CDS Faculty Interview: Arthur Spirling - NYU Center for Data Science

Communications between embassies, government entities, and diplomats take the form of classified diplomatic cables. In 2010, over 150,000 of these cables were released by Wikileaks, a nonprofit organization that publishes classified government documents. The effect of the leak was twofold; not only did previously secret information become readily available, but now, the general population could glimpse into the inter-workings of diplomacy.

Last year, Arthur Spirling, an Associate Professor of Politics and Data Science at New York University, co-authored a paper titled, “Dimensions of Diplomacy,” regarding his research on these Wikileaks cables. We got the chance to ask him a few questions about his research, his findings, and the nature of governmental secrecy.

Can you give us a bit of background on why you choose to look into the Wikileaks cables? What sort of information or trends did you go in looking for?

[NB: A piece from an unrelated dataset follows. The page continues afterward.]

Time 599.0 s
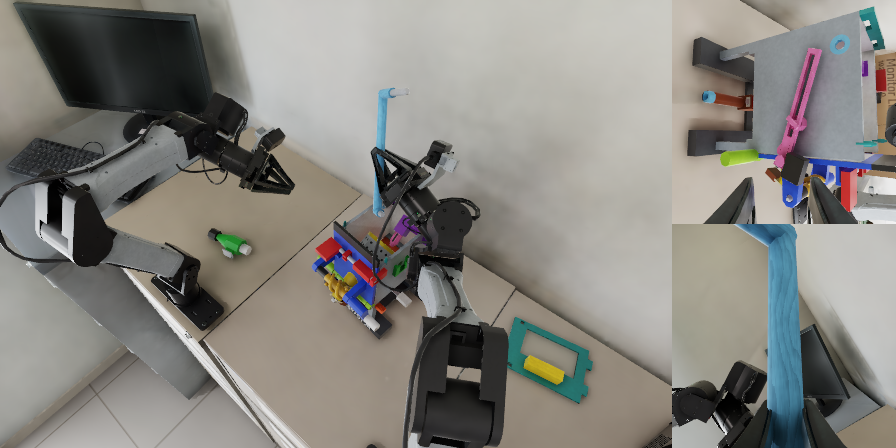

My coauthor, Michael Gill, and I were interested in the idea of private information in the realm of international relations. Scholars believe that presidents, prime ministers and other policy makers have data about the world that they don’t make public, and so this information is, by definition, hard to obtain and study.

Documents pertaining to international affairs are declassified from time to time, and you can get a sense of what policy makers were thinking in a given crisis, but that’s not true of all cables they send and read (the most secret ones stay secret!). Plus, we don’t generally have such information for the most recent periods of history—e.g. US involvement in Iraq.

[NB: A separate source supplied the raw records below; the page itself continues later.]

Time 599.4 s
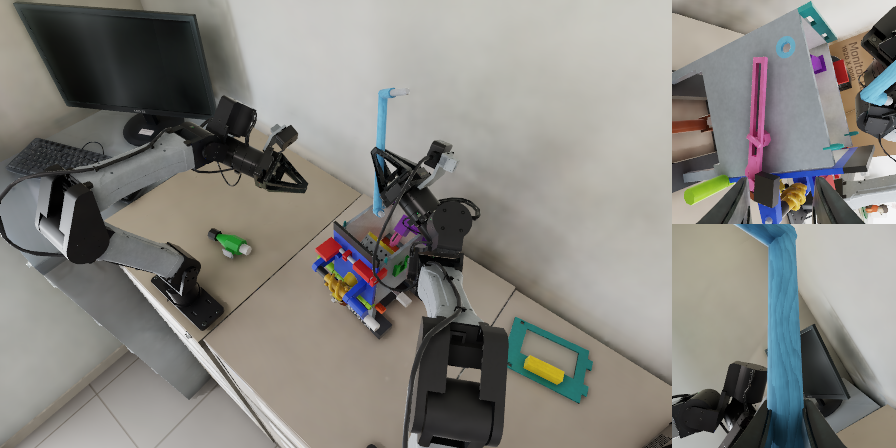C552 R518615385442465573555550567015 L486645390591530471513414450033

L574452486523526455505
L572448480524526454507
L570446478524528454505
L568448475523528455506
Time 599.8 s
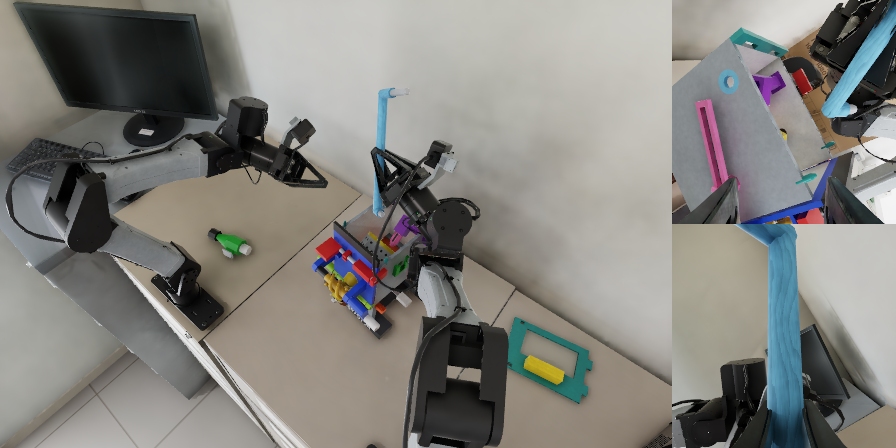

The Wikileaks cables contained recent communications, some of which were at a relatively high level of confidentiality. As a result, they represent an unusual opportunity to get a sense of how policy makers think about their world.

In your paper, you talked about how diplomatic cables are so hard to theorize, largely because we, the general public, do not even know how secrecy works in diplomacy. Could you talk about your findings regarding the mechanics of secrecy?

When we looked at the nature of secrecy, we saw that, in these cables at least, there are two types. First, and perhaps most naturally, diplomats keep capabilities secret. That is, information about military matters is reserved for those with high security clearances.

But they also keep ‘procedural’ matters secret too. That is, information pertaining to the everyday nature of diplomatic efforts, which involves meeting ministers and other political contacts, hearing their demands, and explaining the US position. This may be partly to protect their sources, but it may also be a general international diplomatic norm to allow reputations for honesty and integrity to be built up: you are more likely to reveal what you want and know in the long term if you believe it won’t be shared beyond the ambassador you are talking to. So, even quite banal things may be kept secret (because you expect bigger secrets to be revealed down the line).

Could you talk about your findings in terms of how governments go about obtaining information or how governments go about keeping it classified?

We don’t really have much to say about how the US government runs its classification regime. We know, from our work, what it believes is important to keep secret. We don’t know, however, how it actually enforces this “on the ground”

How did you go about grouping and categorizing the cables? I would imagine that the documents didn’t have categorizations when they were leaked, is that correct?

Actually, the documents are pre-categorized by the US government in terms of subject matter. There are a large number of ‘TAGS’ which diplomatic staff apply to a cable so that receivers know what it is about substantively.

Can you talk about how you went about looking through this huge number of documents? What were the data science methods that you used, and what variables or pieces of data were you looking for?

We used some python scripts to “clean” the cables, and we used text analysis methods—such as topic models—to get a sense of what was in them. One of our important steps was to obtain a “balanced” sample—meaning a sample in which the cables generally dealt with similar topics, but differed by security level—early on. That meant our inferences about what makes for a more secret cable could be sharper, and it also meant the problem was ‘smaller’ and much easier to handle than the original 250,000 documents.

At any point in your research did your objectives change? Were there any assumptions you had going in that had to be adjusted once you started to analyze the data?

From seeing the media reaction, we initially assumed that pretty much ‘everything’ that could have been accessed by Chelsea Manning was released. We now know this is false. Unless some embassies just didn’t send cables in certain months, there was just no way that the leak was “complete” in terms of coverage. This observation lead to our first paper on the leak. We also noticed that the cables were pretty unbalanced in terms of location, subject matter and date. That is, the leak contains many more cables about certain issues in certain places than others.

Wikileaks was obviously an illegal leak. Did that pose any sort of problem in your research?

Not directly. We, of course, took legal advice from Harvard General Counsel about publishing our work. Oxford University Press — the publisher of the relevant journal— also looked into the matter. In all cases, it was felt that our research would not cause legal problems for us as authors, the university or the journal. To be clear, neither my coauthor nor me wanted to “cause trouble”. We made efforts to use the cables responsibly by, for example, never looking for ‘real names’ or attempting to uncover the specific content of sensitive conversations. Ultimately, we want to understand how policy-makers think about secrecy and international relations—nothing more.